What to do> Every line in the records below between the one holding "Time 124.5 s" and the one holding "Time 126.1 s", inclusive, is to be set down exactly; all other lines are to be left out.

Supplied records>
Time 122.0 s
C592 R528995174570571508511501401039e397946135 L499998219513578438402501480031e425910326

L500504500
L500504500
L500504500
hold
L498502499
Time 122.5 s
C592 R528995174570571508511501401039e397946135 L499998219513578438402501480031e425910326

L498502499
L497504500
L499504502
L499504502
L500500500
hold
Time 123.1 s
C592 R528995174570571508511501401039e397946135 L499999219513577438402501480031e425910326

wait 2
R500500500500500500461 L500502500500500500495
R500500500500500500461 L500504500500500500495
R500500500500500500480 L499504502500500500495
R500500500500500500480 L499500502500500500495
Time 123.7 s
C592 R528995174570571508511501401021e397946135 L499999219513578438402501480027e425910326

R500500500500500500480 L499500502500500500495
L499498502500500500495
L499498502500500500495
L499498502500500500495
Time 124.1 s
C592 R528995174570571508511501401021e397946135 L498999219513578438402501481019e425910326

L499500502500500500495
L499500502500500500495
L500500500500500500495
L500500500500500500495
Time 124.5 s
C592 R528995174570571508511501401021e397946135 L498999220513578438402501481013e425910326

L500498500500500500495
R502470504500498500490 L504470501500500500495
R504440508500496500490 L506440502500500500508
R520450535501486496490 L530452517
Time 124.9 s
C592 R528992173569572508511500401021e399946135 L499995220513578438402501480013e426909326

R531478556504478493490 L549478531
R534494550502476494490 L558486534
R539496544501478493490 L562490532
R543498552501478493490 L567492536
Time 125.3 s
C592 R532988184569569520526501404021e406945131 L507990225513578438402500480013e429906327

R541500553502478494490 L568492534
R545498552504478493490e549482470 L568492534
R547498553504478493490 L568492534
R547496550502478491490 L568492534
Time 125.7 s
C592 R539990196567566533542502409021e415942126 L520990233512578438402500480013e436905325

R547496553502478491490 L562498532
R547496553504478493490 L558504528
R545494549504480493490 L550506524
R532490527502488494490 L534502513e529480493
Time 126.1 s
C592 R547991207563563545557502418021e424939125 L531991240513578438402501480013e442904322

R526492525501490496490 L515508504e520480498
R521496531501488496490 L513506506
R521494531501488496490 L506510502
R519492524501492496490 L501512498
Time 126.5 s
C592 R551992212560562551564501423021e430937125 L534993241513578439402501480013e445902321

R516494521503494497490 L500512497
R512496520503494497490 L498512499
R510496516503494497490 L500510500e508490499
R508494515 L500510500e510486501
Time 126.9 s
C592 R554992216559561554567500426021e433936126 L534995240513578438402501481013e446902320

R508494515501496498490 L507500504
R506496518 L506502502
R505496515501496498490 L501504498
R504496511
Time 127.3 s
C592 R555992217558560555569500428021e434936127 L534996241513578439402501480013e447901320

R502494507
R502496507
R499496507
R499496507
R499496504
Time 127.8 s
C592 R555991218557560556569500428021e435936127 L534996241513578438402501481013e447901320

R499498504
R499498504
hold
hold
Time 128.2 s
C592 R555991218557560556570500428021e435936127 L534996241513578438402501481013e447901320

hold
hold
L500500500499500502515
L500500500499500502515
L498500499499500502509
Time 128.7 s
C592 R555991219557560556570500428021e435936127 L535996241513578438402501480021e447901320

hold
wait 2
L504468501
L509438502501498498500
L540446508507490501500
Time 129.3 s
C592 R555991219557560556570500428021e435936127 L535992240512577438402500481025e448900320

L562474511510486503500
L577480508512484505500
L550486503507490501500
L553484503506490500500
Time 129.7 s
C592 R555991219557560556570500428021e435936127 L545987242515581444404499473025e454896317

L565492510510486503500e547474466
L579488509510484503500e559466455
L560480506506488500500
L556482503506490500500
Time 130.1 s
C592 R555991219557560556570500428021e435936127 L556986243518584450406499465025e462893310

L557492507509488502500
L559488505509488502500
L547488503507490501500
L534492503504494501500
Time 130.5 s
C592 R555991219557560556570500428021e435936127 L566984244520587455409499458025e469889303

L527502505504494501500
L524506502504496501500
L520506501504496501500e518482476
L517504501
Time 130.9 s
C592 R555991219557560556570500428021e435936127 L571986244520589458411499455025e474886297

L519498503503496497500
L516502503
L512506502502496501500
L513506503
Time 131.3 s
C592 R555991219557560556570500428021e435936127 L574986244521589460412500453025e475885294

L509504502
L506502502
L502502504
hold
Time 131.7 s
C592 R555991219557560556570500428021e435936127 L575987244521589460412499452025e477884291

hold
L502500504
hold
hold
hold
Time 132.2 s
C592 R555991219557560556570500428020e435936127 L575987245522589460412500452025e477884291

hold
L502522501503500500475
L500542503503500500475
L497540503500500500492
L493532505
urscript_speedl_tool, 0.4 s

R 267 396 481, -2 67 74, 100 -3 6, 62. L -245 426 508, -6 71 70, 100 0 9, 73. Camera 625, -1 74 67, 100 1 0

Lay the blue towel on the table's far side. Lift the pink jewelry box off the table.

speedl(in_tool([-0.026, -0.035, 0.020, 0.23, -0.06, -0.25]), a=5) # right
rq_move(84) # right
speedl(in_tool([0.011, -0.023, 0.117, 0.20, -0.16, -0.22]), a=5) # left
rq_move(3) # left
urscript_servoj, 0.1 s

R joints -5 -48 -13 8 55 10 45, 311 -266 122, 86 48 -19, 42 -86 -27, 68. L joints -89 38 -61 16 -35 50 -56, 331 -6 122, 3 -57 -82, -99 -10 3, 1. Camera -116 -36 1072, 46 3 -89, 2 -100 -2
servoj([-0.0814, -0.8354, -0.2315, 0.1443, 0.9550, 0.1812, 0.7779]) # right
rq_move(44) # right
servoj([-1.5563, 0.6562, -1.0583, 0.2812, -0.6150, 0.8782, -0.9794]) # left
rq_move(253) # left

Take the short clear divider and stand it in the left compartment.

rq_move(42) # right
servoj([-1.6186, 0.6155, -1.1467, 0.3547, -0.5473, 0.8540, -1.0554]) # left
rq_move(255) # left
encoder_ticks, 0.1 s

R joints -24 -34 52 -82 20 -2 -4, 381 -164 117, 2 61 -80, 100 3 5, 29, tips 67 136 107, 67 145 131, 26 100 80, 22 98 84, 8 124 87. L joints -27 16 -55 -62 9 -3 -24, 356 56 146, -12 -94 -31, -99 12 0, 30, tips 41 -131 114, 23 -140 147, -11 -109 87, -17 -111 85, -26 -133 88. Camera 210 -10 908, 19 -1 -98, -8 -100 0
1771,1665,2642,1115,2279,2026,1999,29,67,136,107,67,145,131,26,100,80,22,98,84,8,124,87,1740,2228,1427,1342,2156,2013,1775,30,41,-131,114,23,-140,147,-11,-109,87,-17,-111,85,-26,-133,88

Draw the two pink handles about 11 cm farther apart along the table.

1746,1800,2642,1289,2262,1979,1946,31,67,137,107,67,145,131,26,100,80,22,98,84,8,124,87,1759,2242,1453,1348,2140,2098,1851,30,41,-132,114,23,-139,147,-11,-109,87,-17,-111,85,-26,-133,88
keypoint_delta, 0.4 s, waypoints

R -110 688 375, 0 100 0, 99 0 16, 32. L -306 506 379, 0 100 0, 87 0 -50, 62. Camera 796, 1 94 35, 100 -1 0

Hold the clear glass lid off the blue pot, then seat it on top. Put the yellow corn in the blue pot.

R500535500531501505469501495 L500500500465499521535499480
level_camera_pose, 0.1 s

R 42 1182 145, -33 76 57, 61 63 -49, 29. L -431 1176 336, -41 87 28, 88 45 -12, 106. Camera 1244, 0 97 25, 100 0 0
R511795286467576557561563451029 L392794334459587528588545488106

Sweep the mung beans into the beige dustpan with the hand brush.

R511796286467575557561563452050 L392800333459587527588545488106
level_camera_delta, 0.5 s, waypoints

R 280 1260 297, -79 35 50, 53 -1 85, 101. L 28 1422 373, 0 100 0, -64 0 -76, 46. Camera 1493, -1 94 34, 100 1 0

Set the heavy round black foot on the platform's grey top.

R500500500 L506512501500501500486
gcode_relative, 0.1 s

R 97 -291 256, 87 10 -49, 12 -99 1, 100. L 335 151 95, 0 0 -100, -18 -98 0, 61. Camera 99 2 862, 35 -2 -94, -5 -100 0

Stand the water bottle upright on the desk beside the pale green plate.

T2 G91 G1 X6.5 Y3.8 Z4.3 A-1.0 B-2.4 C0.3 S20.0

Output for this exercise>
Time 124.5 s
C592 R528995174570571508511501401021e397946135 L498999220513578438402501481013e425910326

L500498500500500500495
R502470504500498500490 L504470501500500500495
R504440508500496500490 L506440502500500500508
R520450535501486496490 L530452517
Time 124.9 s
C592 R528992173569572508511500401021e399946135 L499995220513578438402501480013e426909326

R531478556504478493490 L549478531
R534494550502476494490 L558486534
R539496544501478493490 L562490532
R543498552501478493490 L567492536
Time 125.3 s
C592 R532988184569569520526501404021e406945131 L507990225513578438402500480013e429906327

R541500553502478494490 L568492534
R545498552504478493490e549482470 L568492534
R547498553504478493490 L568492534
R547496550502478491490 L568492534
Time 125.7 s
C592 R539990196567566533542502409021e415942126 L520990233512578438402500480013e436905325

R547496553502478491490 L562498532
R547496553504478493490 L558504528
R545494549504480493490 L550506524
R532490527502488494490 L534502513e529480493
Time 126.1 s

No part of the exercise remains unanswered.